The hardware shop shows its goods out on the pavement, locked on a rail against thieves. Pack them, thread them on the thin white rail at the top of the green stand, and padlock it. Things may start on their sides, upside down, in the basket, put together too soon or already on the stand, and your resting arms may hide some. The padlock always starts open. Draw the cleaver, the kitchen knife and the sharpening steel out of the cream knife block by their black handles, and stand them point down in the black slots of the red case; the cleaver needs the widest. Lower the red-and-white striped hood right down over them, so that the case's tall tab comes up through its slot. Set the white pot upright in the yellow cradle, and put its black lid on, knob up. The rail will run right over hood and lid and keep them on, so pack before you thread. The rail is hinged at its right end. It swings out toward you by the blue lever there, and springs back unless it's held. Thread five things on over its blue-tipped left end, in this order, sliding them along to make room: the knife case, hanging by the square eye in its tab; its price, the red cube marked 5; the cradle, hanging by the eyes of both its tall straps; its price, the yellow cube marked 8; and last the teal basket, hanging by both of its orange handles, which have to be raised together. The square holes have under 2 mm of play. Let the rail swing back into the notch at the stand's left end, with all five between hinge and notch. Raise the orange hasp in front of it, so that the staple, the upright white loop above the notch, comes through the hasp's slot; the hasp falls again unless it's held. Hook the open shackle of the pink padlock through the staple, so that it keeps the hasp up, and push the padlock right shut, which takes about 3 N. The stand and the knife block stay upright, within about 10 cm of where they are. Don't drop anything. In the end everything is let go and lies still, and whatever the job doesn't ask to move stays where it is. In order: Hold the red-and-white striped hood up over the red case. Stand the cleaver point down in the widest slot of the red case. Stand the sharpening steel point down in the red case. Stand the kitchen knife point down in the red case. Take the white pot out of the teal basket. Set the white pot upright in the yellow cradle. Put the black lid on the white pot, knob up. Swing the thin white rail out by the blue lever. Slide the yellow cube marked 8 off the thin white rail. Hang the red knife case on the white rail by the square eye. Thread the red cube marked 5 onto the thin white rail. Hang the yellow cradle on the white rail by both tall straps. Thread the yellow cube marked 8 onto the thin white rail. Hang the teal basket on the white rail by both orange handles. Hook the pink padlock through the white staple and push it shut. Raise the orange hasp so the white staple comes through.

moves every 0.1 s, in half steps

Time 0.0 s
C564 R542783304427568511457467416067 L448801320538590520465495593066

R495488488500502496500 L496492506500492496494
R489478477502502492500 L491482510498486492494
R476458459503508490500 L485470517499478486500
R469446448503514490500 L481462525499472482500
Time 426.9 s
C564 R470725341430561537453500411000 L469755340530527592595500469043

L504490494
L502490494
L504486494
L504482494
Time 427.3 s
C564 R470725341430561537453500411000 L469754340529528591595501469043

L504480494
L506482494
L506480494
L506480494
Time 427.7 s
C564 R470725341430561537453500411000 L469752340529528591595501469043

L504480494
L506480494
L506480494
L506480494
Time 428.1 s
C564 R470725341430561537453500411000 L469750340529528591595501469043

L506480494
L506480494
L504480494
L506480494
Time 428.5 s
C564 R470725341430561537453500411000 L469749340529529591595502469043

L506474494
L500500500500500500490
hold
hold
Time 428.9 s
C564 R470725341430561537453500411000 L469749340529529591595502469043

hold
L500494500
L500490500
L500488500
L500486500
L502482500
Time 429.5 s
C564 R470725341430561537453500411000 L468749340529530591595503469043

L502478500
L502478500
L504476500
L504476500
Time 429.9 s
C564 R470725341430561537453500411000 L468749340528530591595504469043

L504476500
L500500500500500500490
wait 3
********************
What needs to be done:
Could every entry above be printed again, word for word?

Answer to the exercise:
The hardware shop shows its goods out on the pavement, locked on a rail against thieves. Pack them, thread them on the thin white rail at the top of the green stand, and padlock it. Things may start on their sides, upside down, in the basket, put together too soon or already on the stand, and your resting arms may hide some. The padlock always starts open. Draw the cleaver, the kitchen knife and the sharpening steel out of the cream knife block by their black handles, and stand them point down in the black slots of the red case; the cleaver needs the widest. Lower the red-and-white striped hood right down over them, so that the case's tall tab comes up through its slot. Set the white pot upright in the yellow cradle, and put its black lid on, knob up. The rail will run right over hood and lid and keep them on, so pack before you thread. The rail is hinged at its right end. It swings out toward you by the blue lever there, and springs back unless it's held. Thread five things on over its blue-tipped left end, in this order, sliding them along to make room: the knife case, hanging by the square eye in its tab; its price, the red cube marked 5; the cradle, hanging by the eyes of both its tall straps; its price, the yellow cube marked 8; and last the teal basket, hanging by both of its orange handles, which have to be raised together. The square holes have under 2 mm of play. Let the rail swing back into the notch at the stand's left end, with all five between hinge and notch. Raise the orange hasp in front of it, so that the staple, the upright white loop above the notch, comes through the hasp's slot; the hasp falls again unless it's held. Hook the open shackle of the pink padlock through the staple, so that it keeps the hasp up, and push the padlock right shut, which takes about 3 N. The stand and the knife block stay upright, within about 10 cm of where they are. Don't drop anything. In the end everything is let go and lies still, and whatever the job doesn't ask to move stays where it is. In order: Hold the red-and-white striped hood up over the red case. Stand the cleaver point down in the widest slot of the red case. Stand the sharpening steel point down in the red case. Stand the kitchen knife point down in the red case. Take the white pot out of the teal basket. Set the white pot upright in the yellow cradle. Put the black lid on the white pot, knob up. Swing the thin white rail out by the blue lever. Slide the yellow cube marked 8 off the thin white rail. Hang the red knife case on the white rail by the square eye. Thread the red cube marked 5 onto the thin white rail. Hang the yellow cradle on the white rail by both tall straps. Thread the yellow cube marked 8 onto the thin white rail. Hang the teal basket on the white rail by both orange handles. Hook the pink padlock through the white staple and push it shut. Raise the orange hasp so the white staple comes through.

moves every 0.1 s, in half steps

Time 0.0 s
C564 R542783304427568511457467416067 L448801320538590520465495593066

R495488488500502496500 L496492506500492496494
R489478477502502492500 L491482510498486492494
R476458459503508490500 L485470517499478486500
R469446448503514490500 L481462525499472482500
Time 426.9 s
C564 R470725341430561537453500411000 L469755340530527592595500469043

L504490494
L502490494
L504486494
L504482494
Time 427.3 s
C564 R470725341430561537453500411000 L469754340529528591595501469043

L504480494
L506482494
L506480494
L506480494
Time 427.7 s
C564 R470725341430561537453500411000 L469752340529528591595501469043

L504480494
L506480494
L506480494
L506480494
Time 428.1 s
C564 R470725341430561537453500411000 L469750340529528591595501469043

L506480494
L506480494
L504480494
L506480494
Time 428.5 s
C564 R470725341430561537453500411000 L469749340529529591595502469043

L506474494
L500500500500500500490
hold
hold
Time 428.9 s
C564 R470725341430561537453500411000 L469749340529529591595502469043

hold
L500494500
L500490500
L500488500
L500486500
L502482500
Time 429.5 s
C564 R470725341430561537453500411000 L468749340529530591595503469043

L502478500
L502478500
L504476500
L504476500
Time 429.9 s
C564 R470725341430561537453500411000 L468749340528530591595504469043

L504476500
L500500500500500500490
wait 3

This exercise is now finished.